[JLab] When are deferred extensions that define functionality triggered by UI interactions loaded?

From the doc for deferredExtensions -

deferredExtensions controls which extensions should not load until they are required by something, irrespective of whether they set autoStart to true.

However, if an extension that is independent (not required by any other extension) and defining functionality that can be triggered only through UI interactions (say a menu item or a command palette item) were to be deferred, will it be loaded at all?

Is it valid to assume that such an extension is not a good candidate to be deferred?

Right: the deferred extension mechanism is for fairly specific use cases, and doesn’t really support much dynamism. One could for example ship a “core” extension and mountain of provider extensions (think IGitLabManager, IGitHubManager, etc.) that might not make sense to all be loaded at once, so none of them would be loaded, and would need to be configured explicitly.

For the more general case, as pertains to the bottom-line load time (e.g. the moon animation starts), one can rely on using dynamic import statements at natural async boundaries. This pattern is encouraged, for example, when registering new Jupyter Widgets, as its registerWidgets needs some concrete information (the name and version of the widget) up-front, but accepts a promise for the actual implementation, such as in bqplot.

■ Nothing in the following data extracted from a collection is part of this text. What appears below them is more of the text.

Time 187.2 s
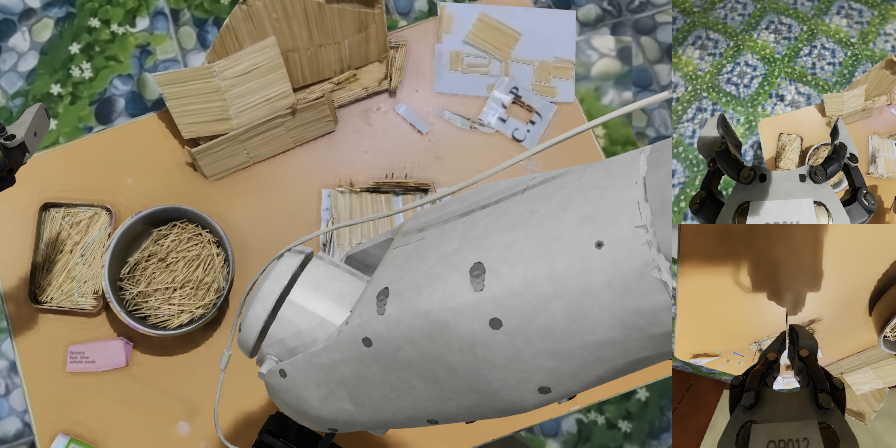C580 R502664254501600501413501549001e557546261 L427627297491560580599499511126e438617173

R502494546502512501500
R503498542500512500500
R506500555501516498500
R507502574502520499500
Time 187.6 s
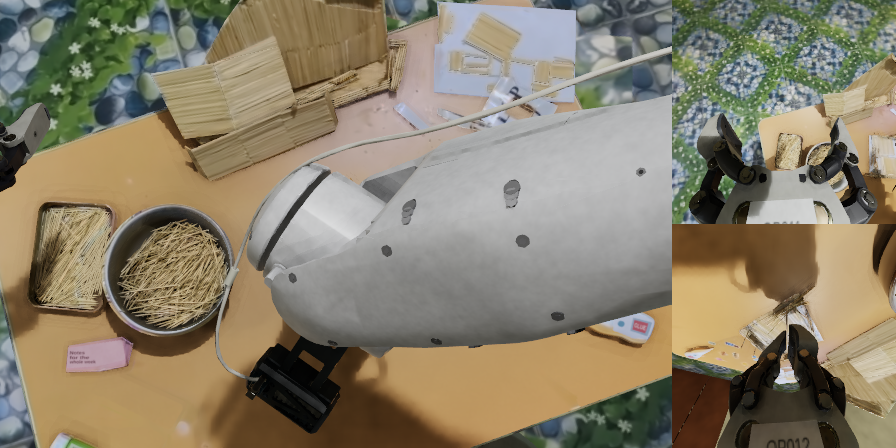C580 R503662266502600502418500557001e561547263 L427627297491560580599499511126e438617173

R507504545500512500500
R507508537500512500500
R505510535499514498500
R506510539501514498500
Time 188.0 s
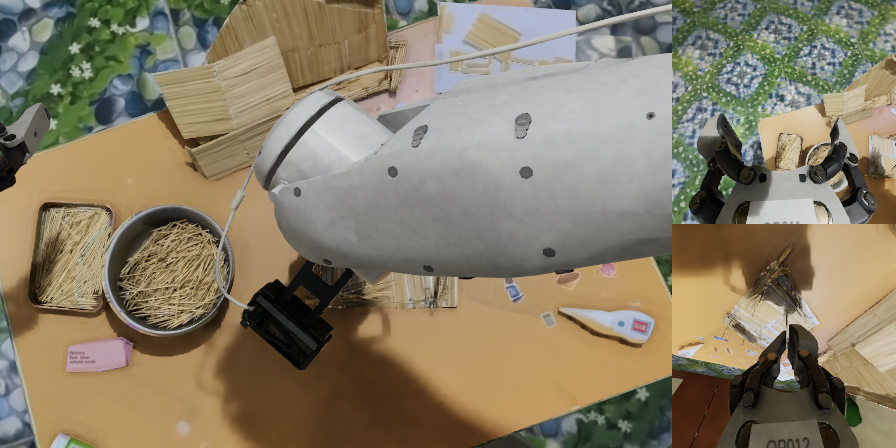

A pithy example might look like:

// doesn't trigger up-front load
import type { Thing } from 'the-big-thing';

activate(app: JupyterFrontEnd): void {
  app.commands.register('do-big-thing', {
    execute: async (args: any): Promise<Thing> =>  {
       // actually load
       const { Thing } = await import('the-big-thing');
       return Thing(args);
    }
  })
}

Of course, the type isn’t super relevant in a command setting, as it’s one of the “squishier” untyped interfaces, so no downstream will really be able to make use of these typings.

2 Likes

Thanks, this is very helpful!

I am indeed looking to decrease the load-time by deferring plugins to when they are needed. However, all the plugins involved are external and I do not have access to the source to use the dynamic import strategy mentioned.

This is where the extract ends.